Second Step: Testing—Outcome Measurements

1999 
Despite worldwide enthusiasm for endoscopic surgery, this new technology is now on the top of McKinlay's “product life circle curve.” Critical questions are being asked about its benefits and burdens, but the concepts applied and the methodologies used for technology assessment are in a similar position as endoscopic surgery and need a critical evaluation. (1) There are incorrect and outdated concepts for the scientific basis of surgery (surgical theory) including the basic sciences involved; biomedicine still dominates, but assessment of outcome after operations is no longer possible without clinical epidemiology and social psychology. (2) Based on an outdated scientific theory for surgery, an outdated concept of disease is still propagated.

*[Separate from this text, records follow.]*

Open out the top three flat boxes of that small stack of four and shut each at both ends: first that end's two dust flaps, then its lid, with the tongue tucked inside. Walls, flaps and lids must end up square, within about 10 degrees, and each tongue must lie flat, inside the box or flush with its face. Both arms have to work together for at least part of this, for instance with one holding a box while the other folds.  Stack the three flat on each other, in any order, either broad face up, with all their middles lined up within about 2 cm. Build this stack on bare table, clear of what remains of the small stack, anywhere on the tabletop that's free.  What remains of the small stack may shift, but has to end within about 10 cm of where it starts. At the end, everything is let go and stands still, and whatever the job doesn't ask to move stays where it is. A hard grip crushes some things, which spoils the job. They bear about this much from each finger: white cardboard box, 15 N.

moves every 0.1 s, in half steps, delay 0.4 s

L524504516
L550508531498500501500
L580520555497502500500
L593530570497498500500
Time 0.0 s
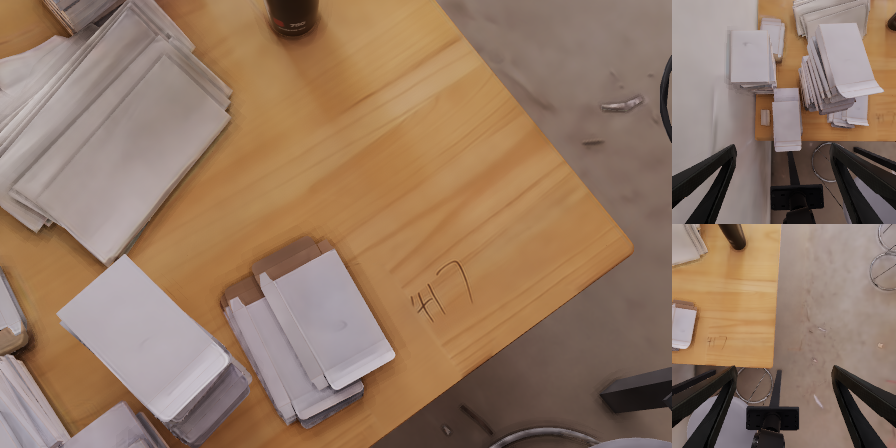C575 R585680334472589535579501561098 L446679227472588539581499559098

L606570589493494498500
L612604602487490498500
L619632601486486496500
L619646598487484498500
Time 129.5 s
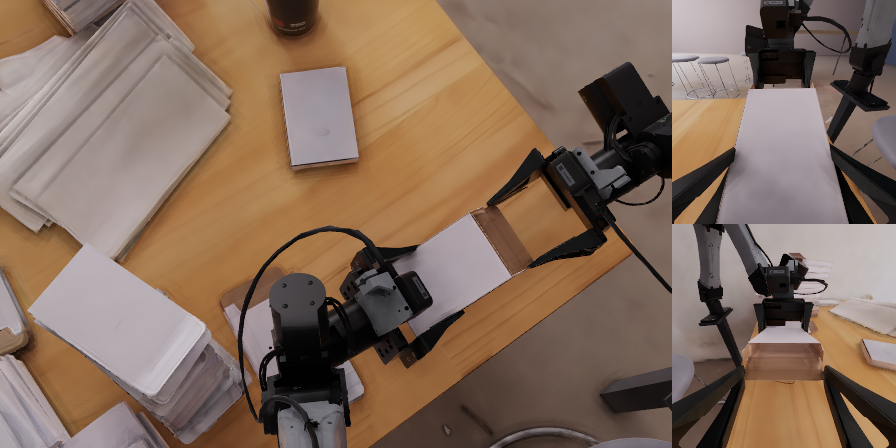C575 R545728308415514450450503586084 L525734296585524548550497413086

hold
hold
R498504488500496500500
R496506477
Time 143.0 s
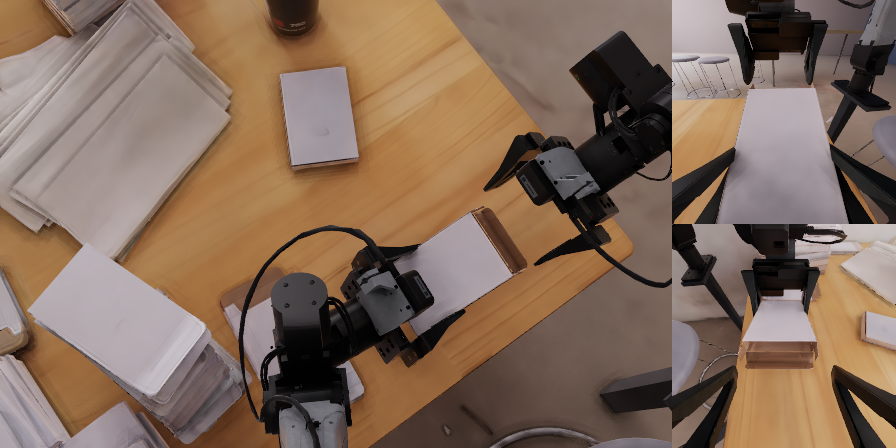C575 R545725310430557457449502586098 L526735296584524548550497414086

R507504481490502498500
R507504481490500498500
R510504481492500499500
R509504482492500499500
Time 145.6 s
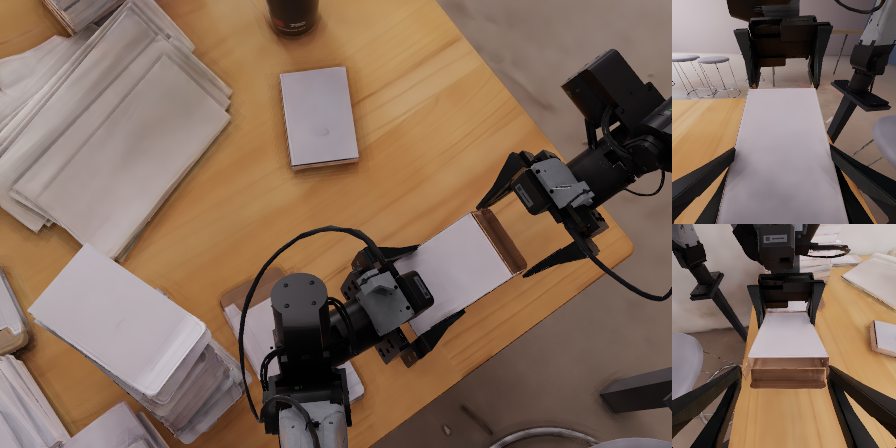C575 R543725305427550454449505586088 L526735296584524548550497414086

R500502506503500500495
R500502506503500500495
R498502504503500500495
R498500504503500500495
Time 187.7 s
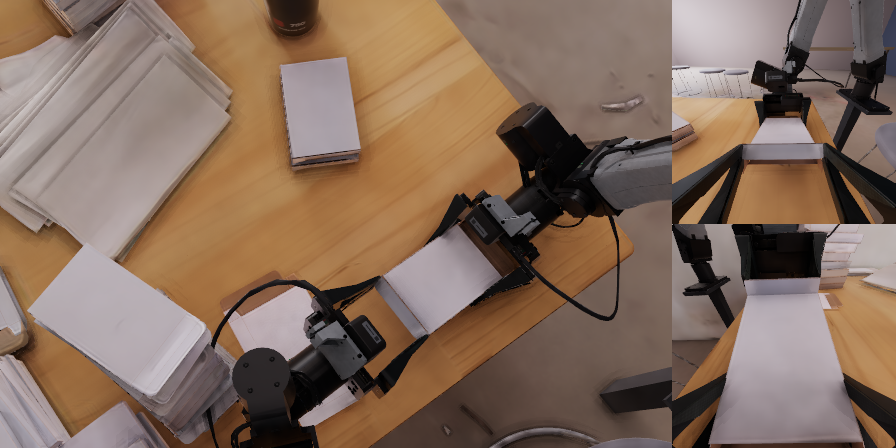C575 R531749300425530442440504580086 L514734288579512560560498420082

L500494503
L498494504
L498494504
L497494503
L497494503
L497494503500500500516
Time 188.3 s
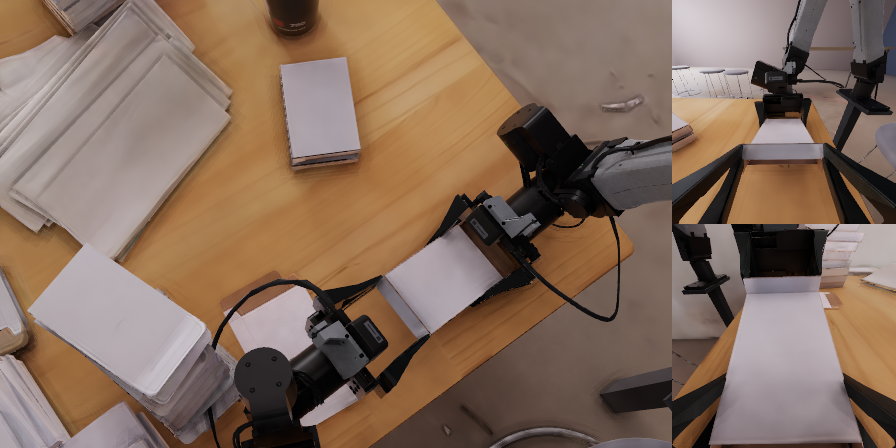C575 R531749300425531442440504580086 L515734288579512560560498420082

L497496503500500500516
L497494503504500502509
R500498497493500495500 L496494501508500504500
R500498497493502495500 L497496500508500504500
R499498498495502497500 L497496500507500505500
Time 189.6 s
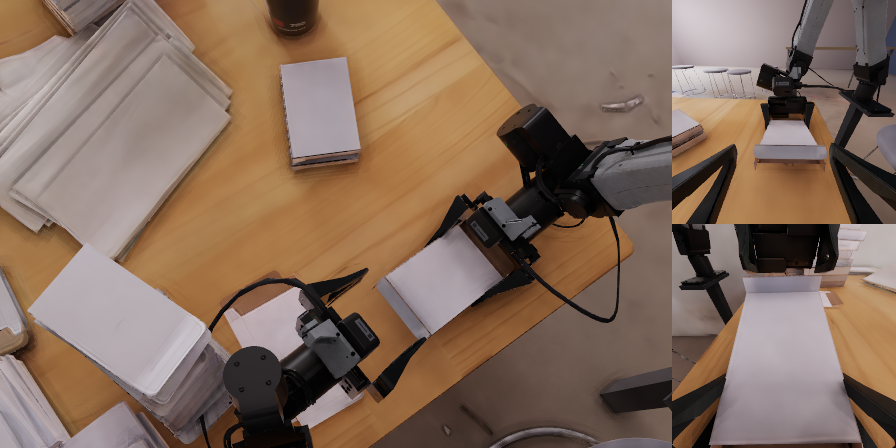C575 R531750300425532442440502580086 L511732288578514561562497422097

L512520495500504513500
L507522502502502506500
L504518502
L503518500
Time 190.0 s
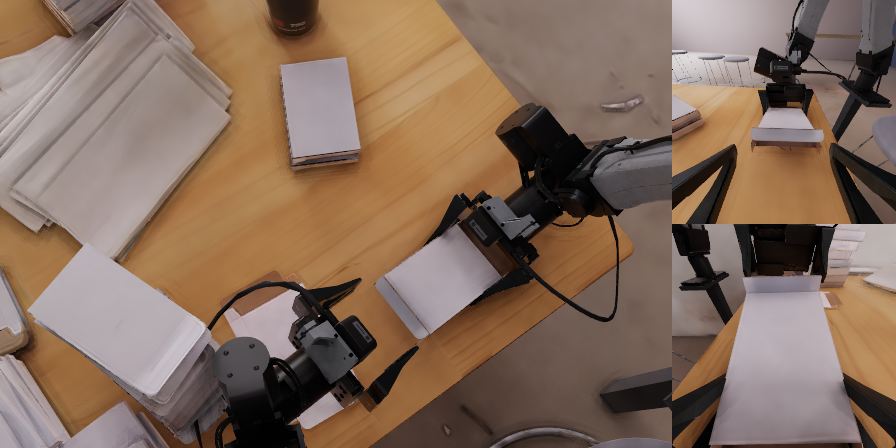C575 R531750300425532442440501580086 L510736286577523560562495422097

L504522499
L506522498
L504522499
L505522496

It is denoted as mechanical and is based solely on biomedicine. Human subjects are reduced to biologic machines, and outcomes measurement excludes most dimensions of functioning and well-being. To achieve a valid result for outcome measures, a hermeneutic approach must be combined with the mechanical approach. (3) Based on an outdated model of disease, the outcomes used in endoscopic surgery rely too much on traditional measures, such as mortality rate, complication rate, hospital stay, and especially an endless list of biochemical mediators. Their alterations during the perioperative period have not yet been shown to be related to clinical or hermeneutic outcomes. A new method of assessment for clinical trials in endoscopic surgery and for other surgical problems is outlined, such as for surgical infections and for surgical oncology. It includes an index of recovery and objective health status assessed by the doctor, a quality-of-life self-report by the patient, and the true endpoint concept as a critical weighting of both types of outcome by patients and doctors.